Brutalny gwałt w aucie. Ofiarą 14-latka z Chorzowa
14-letnia mieszkanka Chorzowa przeżyła prawdziwy koszmar! Mężczyzna, z którym umówiła się przez internet na randkę miał wykorzystać ją seksualnie. Według zeznań nastolatki, rzeszowianin zgwałcił ją w swoim aucie, a później odjechał. Policjantom udało się ustalić podejrzanego dzięki żmudnym analizom zapisów monitoringu. 23-latek został zatrzymany wcześniej w Rzeszowie, potem przewieziono go do Rzeszowa.
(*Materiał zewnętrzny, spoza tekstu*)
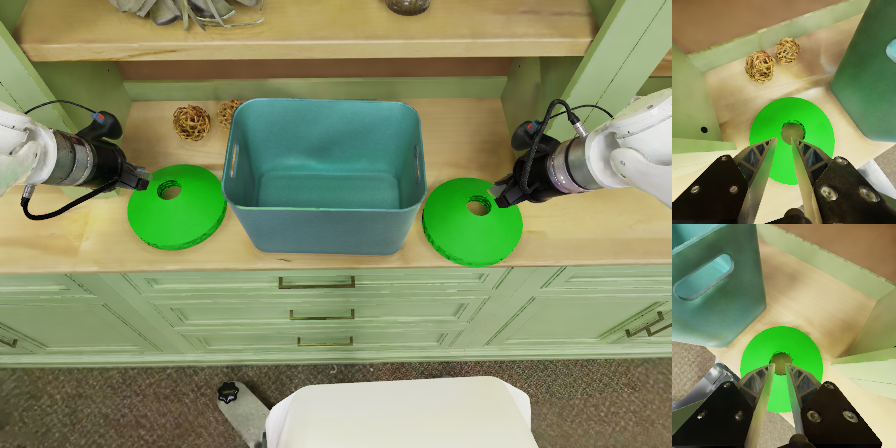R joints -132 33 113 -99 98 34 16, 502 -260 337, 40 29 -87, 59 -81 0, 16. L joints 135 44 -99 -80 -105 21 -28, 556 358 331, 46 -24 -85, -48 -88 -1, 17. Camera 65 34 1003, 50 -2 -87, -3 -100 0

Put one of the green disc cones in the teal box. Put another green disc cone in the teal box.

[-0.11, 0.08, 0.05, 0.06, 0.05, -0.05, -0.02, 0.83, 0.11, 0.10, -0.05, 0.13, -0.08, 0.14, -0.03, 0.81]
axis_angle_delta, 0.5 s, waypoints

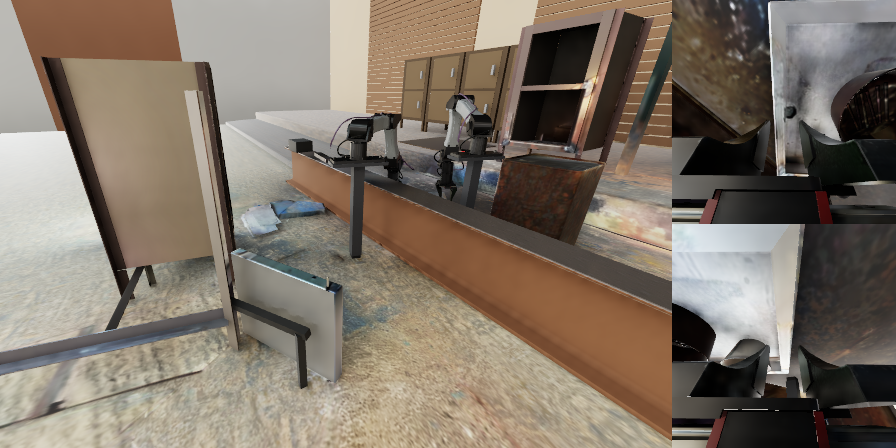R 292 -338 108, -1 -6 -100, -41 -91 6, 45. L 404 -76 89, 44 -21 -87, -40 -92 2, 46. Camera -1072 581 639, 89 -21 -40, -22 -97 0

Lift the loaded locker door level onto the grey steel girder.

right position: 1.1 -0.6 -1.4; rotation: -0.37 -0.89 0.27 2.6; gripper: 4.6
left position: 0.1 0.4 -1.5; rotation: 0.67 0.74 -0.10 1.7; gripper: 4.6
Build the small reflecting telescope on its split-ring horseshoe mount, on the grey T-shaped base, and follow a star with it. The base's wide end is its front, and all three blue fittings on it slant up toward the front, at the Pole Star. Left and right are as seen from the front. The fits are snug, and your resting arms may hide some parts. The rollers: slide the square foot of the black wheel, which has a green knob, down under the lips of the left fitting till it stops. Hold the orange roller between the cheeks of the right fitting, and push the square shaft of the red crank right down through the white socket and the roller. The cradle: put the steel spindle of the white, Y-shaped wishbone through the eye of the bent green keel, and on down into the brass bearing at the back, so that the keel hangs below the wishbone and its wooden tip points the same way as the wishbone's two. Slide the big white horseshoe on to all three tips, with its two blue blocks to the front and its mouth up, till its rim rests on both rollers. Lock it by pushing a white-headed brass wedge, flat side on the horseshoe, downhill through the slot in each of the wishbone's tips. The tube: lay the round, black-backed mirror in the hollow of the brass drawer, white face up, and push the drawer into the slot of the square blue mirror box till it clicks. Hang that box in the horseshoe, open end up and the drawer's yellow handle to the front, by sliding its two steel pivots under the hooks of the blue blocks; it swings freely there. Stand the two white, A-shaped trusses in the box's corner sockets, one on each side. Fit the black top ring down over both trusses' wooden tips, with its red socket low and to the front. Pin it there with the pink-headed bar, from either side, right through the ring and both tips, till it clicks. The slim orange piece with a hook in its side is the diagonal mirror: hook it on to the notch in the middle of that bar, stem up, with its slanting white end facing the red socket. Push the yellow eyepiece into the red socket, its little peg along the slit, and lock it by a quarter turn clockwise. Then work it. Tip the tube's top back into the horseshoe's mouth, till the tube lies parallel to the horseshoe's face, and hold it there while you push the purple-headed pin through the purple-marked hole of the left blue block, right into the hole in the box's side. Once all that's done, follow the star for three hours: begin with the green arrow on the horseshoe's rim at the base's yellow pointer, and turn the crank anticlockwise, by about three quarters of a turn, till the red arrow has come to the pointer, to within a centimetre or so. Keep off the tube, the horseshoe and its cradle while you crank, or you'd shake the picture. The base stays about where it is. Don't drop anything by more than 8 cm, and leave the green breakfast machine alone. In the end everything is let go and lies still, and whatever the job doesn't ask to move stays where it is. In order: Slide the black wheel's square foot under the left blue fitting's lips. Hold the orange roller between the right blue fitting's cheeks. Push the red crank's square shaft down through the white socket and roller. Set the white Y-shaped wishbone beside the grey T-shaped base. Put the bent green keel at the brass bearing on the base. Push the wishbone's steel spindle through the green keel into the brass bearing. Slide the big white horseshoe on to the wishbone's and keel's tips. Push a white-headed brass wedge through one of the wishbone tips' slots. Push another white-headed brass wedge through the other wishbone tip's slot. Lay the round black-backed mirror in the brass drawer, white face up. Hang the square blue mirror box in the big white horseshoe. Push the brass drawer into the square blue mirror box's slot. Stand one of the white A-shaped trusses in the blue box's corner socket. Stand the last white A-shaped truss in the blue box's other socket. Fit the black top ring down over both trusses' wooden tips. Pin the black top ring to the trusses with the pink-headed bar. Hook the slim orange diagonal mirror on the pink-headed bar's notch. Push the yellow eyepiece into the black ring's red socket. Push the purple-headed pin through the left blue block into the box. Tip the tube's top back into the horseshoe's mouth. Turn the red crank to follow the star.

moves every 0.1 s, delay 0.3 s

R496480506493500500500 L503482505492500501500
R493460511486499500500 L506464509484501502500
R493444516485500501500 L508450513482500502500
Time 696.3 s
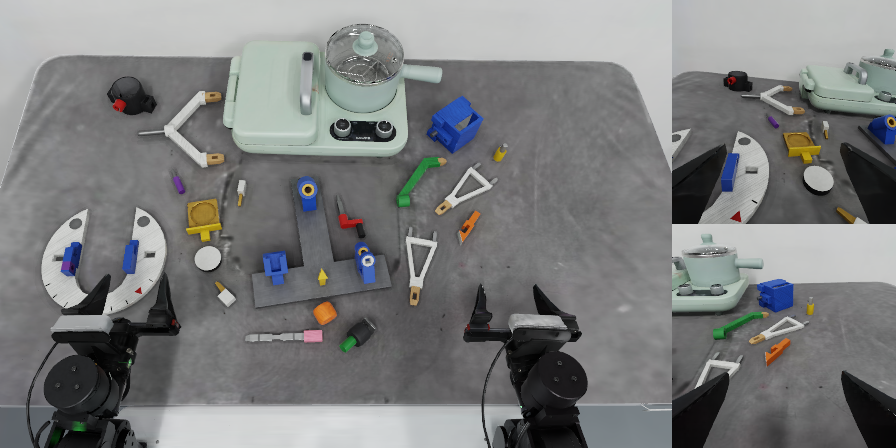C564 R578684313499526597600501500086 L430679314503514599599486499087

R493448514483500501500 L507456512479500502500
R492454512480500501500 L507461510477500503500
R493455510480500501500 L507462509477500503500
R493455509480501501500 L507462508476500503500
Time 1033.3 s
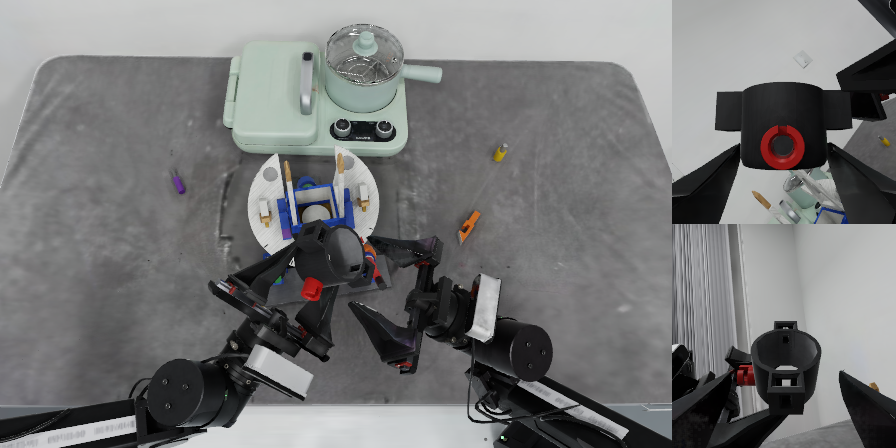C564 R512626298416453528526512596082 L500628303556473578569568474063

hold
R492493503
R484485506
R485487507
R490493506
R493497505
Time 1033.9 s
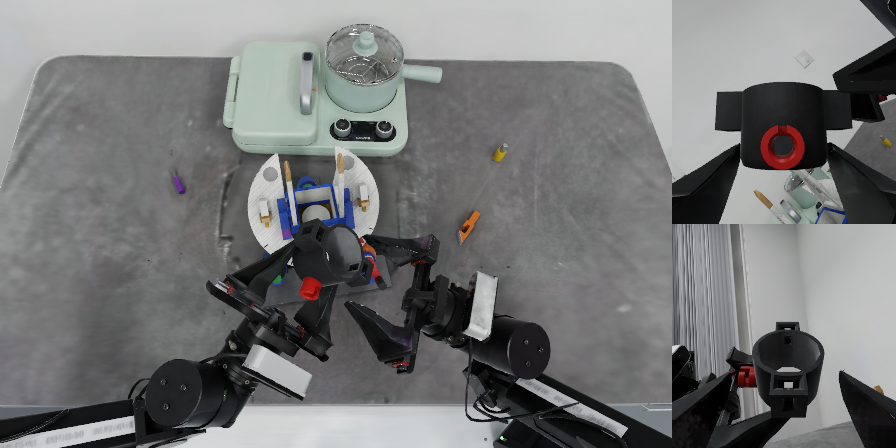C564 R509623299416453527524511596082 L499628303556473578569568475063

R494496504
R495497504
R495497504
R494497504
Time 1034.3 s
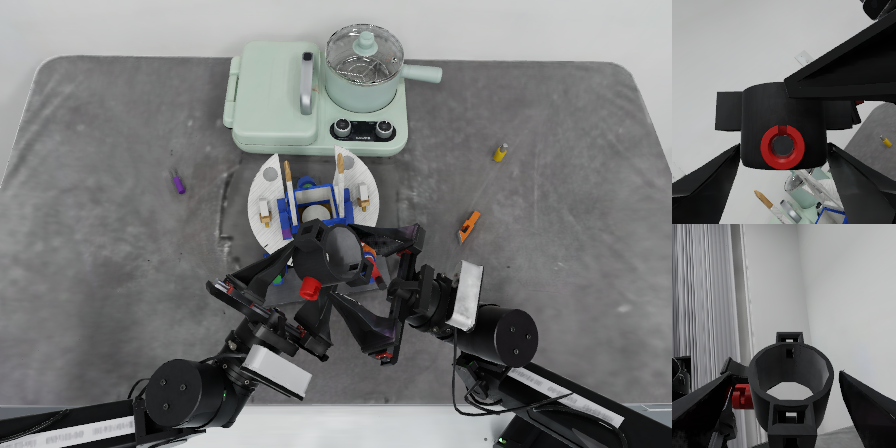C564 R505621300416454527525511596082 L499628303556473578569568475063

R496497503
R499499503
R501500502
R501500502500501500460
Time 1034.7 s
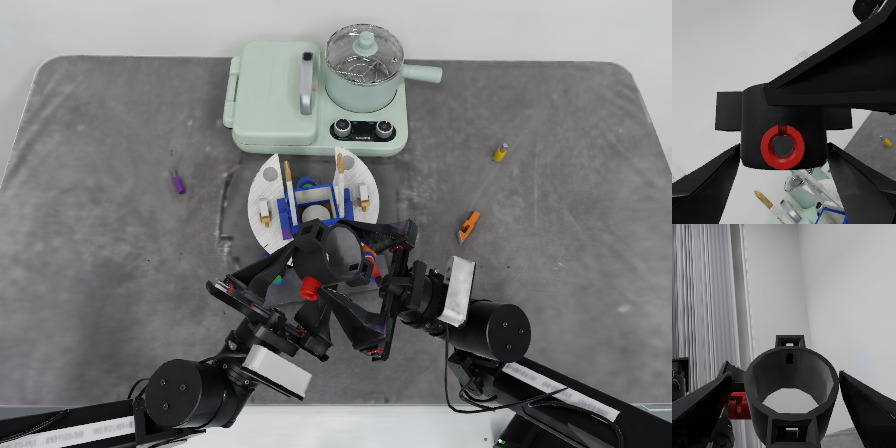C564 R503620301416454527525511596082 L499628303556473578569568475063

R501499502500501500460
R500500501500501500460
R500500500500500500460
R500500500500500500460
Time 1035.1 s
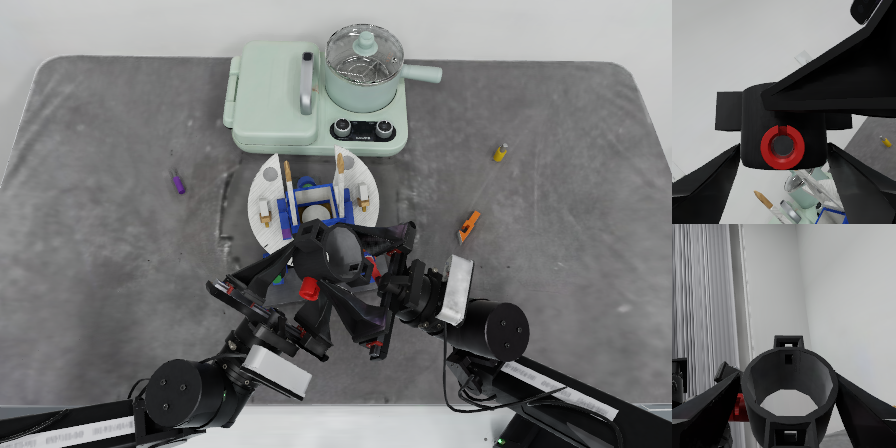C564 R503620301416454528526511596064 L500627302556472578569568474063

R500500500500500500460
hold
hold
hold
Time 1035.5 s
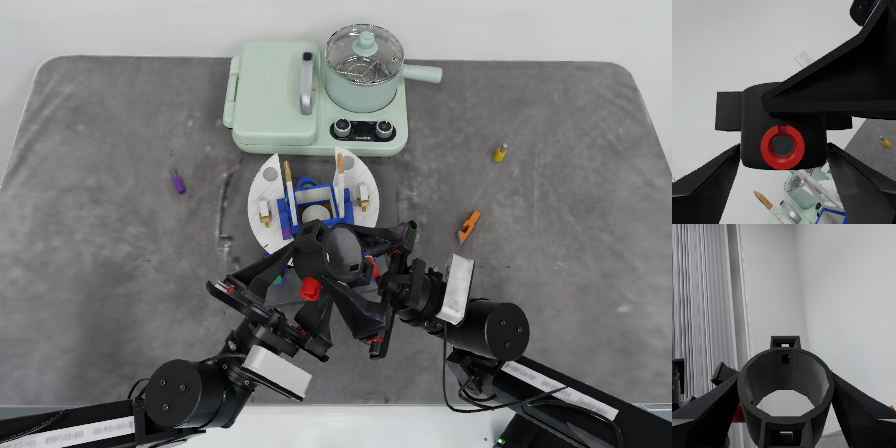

- Ogłoszono mu zarzut doprowadzenia 14-latki do innej czynności seksualnej, a następnie jej zgwałcenia. Czekamy na decyzję sądu, do którego trafił wniosek o aresztowanie podejrzanego na trzy miesiące - powiedział rzeszowska prokuratura. Śledczy nie zdradzają, czy podejrzany przyznał się do winy.
Zobacz: Ostatnie słowa 11-letniego Sebastianka. Po nich Tomasz M. wpadł w szał i zamordował chłopca
Brutalnie zgwałcił 14-latkę w aucie, a potem odjechał. Policja zatrzymała 23-latka
St. asp. Sebastian Imiołczyk z Komendy Miejskiej Policji w Chorzowie powiedział PAP, że do przestępstw zarzucanych 23-latkowi doszło w niedzielę, policjanci zostali powiadomieni o tym tego dnia wieczorem. Jak wynika z dotychczasowych ustaleń, mężczyzna zabrał dziewczynę z pobliża miejsca zamieszkania i razem pojechali w kierunku Piekar Śląskich, gdzie miało dojść do gwałtu. - Z zeznań pokrzywdzonej wynikało jedynie, że samochód sprawcy miał kolor srebrny, nie znała numerów rejestracyjnych ani marki. Natomiast doskonale zapamiętała godziny przyjazdu mężczyzny i odjazdu. To nam pomogło - dodał.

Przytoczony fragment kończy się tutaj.